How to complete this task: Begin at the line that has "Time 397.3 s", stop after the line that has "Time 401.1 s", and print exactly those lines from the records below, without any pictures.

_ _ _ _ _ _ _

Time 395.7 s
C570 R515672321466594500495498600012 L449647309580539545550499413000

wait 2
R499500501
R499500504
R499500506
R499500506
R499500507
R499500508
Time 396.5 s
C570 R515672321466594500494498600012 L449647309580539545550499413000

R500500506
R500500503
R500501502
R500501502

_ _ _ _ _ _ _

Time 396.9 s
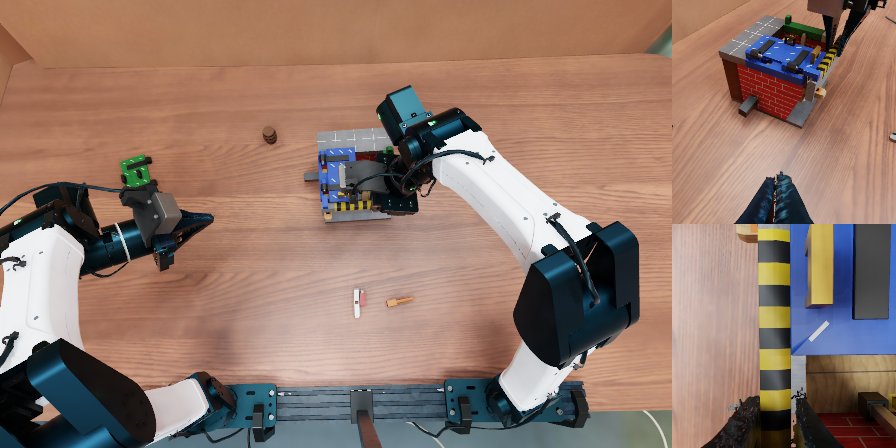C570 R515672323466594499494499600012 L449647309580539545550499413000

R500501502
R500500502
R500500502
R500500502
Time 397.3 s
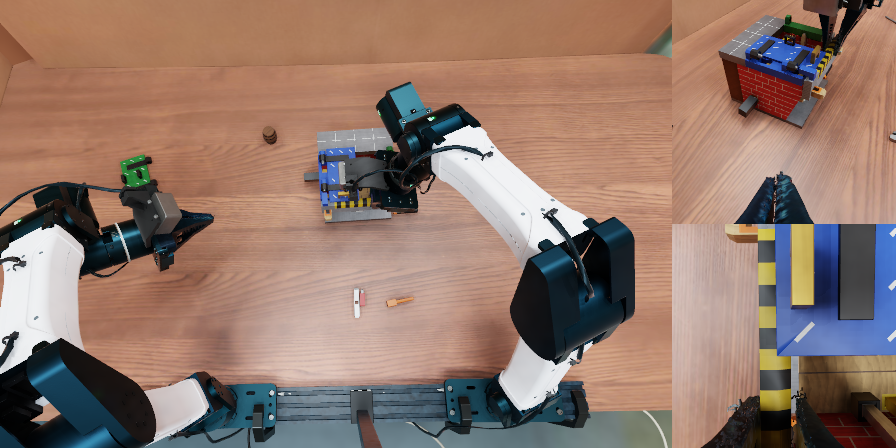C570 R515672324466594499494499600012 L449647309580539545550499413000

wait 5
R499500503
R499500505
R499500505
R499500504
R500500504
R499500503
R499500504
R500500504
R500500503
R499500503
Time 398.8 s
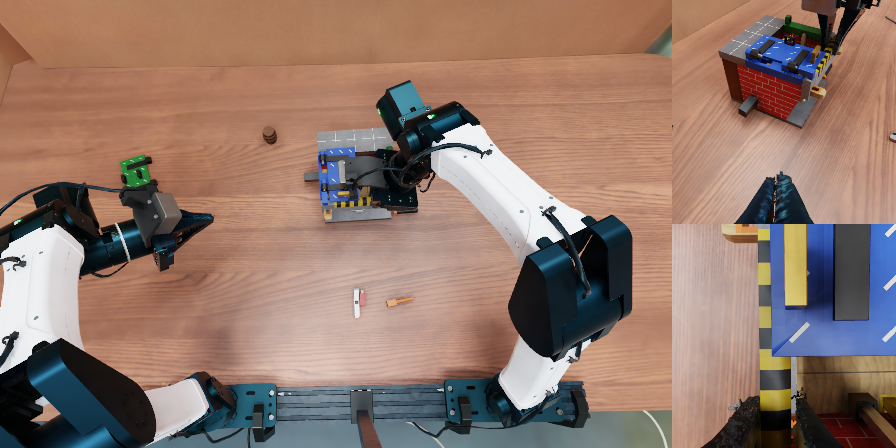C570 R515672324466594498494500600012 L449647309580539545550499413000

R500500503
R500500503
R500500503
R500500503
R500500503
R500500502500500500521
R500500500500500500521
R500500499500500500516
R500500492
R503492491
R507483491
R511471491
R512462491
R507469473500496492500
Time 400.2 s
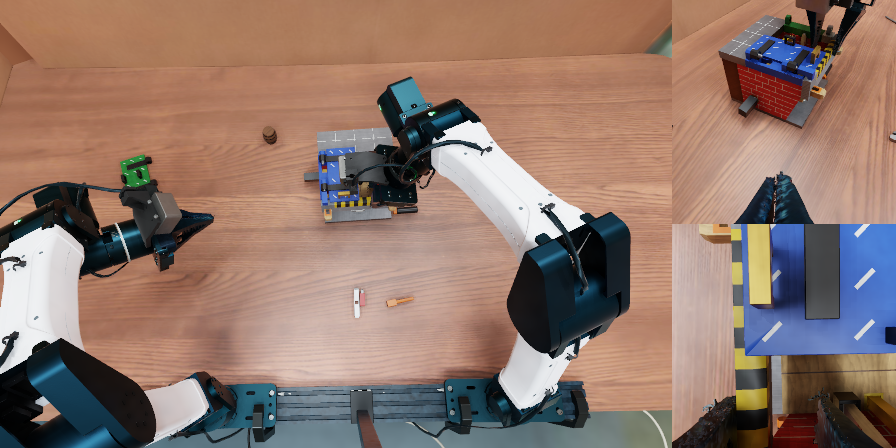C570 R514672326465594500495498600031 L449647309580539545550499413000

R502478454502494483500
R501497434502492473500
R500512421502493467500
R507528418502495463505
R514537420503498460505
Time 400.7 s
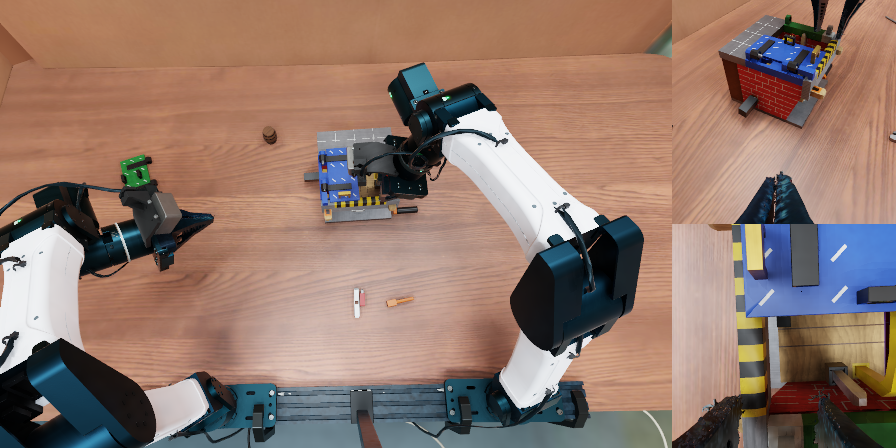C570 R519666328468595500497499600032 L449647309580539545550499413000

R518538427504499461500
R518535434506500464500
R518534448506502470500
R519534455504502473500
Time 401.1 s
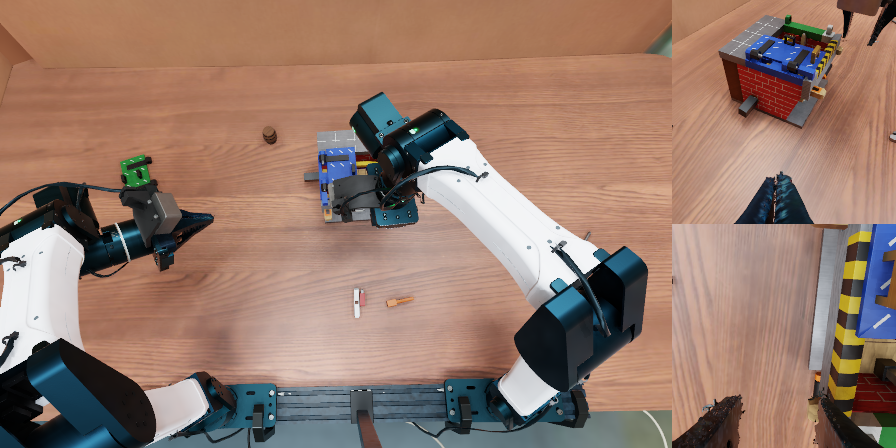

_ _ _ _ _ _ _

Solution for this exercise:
Time 397.3 s
C570 R515672324466594499494499600012 L449647309580539545550499413000

wait 5
R499500503
R499500505
R499500505
R499500504
R500500504
R499500503
R499500504
R500500504
R500500503
R499500503
Time 398.8 s
C570 R515672324466594498494500600012 L449647309580539545550499413000

R500500503
R500500503
R500500503
R500500503
R500500503
R500500502500500500521
R500500500500500500521
R500500499500500500516
R500500492
R503492491
R507483491
R511471491
R512462491
R507469473500496492500
Time 400.2 s
C570 R514672326465594500495498600031 L449647309580539545550499413000

R502478454502494483500
R501497434502492473500
R500512421502493467500
R507528418502495463505
R514537420503498460505
Time 400.7 s
C570 R519666328468595500497499600032 L449647309580539545550499413000

R518538427504499461500
R518535434506500464500
R518534448506502470500
R519534455504502473500
Time 401.1 s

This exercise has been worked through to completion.